В конце шестидесятых годов работы прекратились, лаборатория была законсервирована. Почти все подвалы замуровали — за исключением одного подвального помещения, вполне соответствующего по размерам обычному дачному дому и как раз подходящего для хранения овощей, старой рухляди и кой-какого инвентаря.

Встал вопрос, кому доверить надзор за домом, превратив его, для порядку, в «частное владение». Выбор пал на Ермоленкова, а через него — на Кузьмичева. Палач был одним из людей, посвященных в тайну. Из всех представителей его профессии, именно он был выбран, чтобы «прибирать после неудачных экспериментов», а также присутствовать при опытах на смертниках, которые якобы уже погибли от его пули. Поэтому и было ему предложено поселиться в Угличе, поближе к месту. На что он с удовольствием согласился: маленькие городки всегда нравились ему больше крупных городов.

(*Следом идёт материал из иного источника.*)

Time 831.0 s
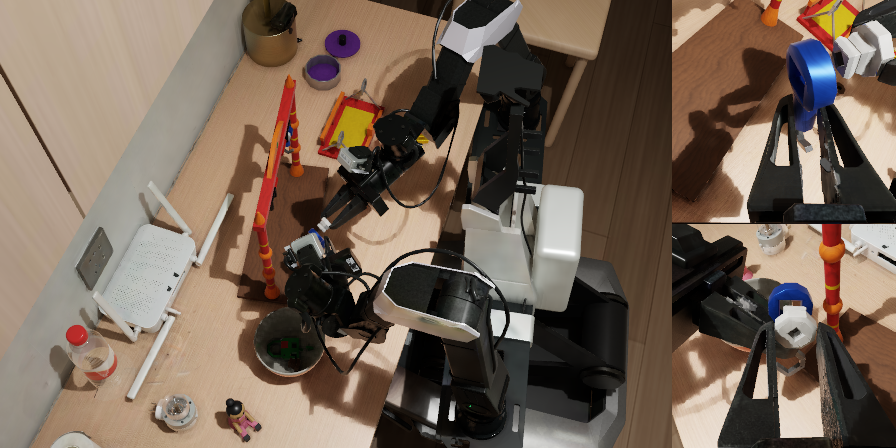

Как ему было объяснено, нельзя, чтобы владельцем дома стал случайный человек, который может затеять крупный ремонт, перестройку и наткнуться на замурованные подвалы, с остатками оборудования и прочим.

К тому времени Ермоленков (или кто-то повыше Ермоленкова) заиграл дом в «бриллиантовой афере», но Кузьмичев этого не знал.

Впрочем, кое о чем, он, надо полагать, потом догадался — после того, как судьбы почти всех участников аферы пришли к печальному концу. Сопоставляя кой-какие факты, он вполне мог предположить, что Ермоленков поспешно отписал на него дом не просто так: что таким образом Ермоленков прятал один из ключиков к наворованному богатству.

А потом рухнул Советский Союз, и вся жизнь переменилась. Недвижимость стала превращаться в реальную, неотторгаемую ценность. И Кузьмичев при первой возможности приватизировал дом, с простым расчетом: теперь, если кто-то после его смерти захочет вернуть себе ключик к богатству то, как ни крути, должен будет дать его внучке хорошего отступного. А продаст его внучка дом случайному человеку — тоже деньги выйдут порядочные, и совсем для неё не лишние, а этот случайный человек пусть потом кашу расхлебывает, коли наедут на него с требованиями расстаться с домом.

Но за внучку он волновался, поэтому и просил её продать дом поскорее. И не столько из страха, что на неё тоже могут наехать, сколько из другого страха. Ему отлично была известна версия, что лабораторию законсервировали из-за крупной аварии, что в замурованных подвалах так все и осталось брошенным, и оборудование, и трупы исследователей, и что плохо придется тому, кто по какой-нибудь случайности пробьет ход в эти подвалы: настолько сама атмосфера в них может быть до сих пор ядовита. Хоть и говорили, что эта версия — полная чушь, но были у Кузьмичева сомнения в искренности таких уверений, ведь он получше многих знал, как велись у нас секретные дела. А открыть внучке тайну, чтобы она, зная все, никак не вздумала затеять реконструкцию дома, он не мог.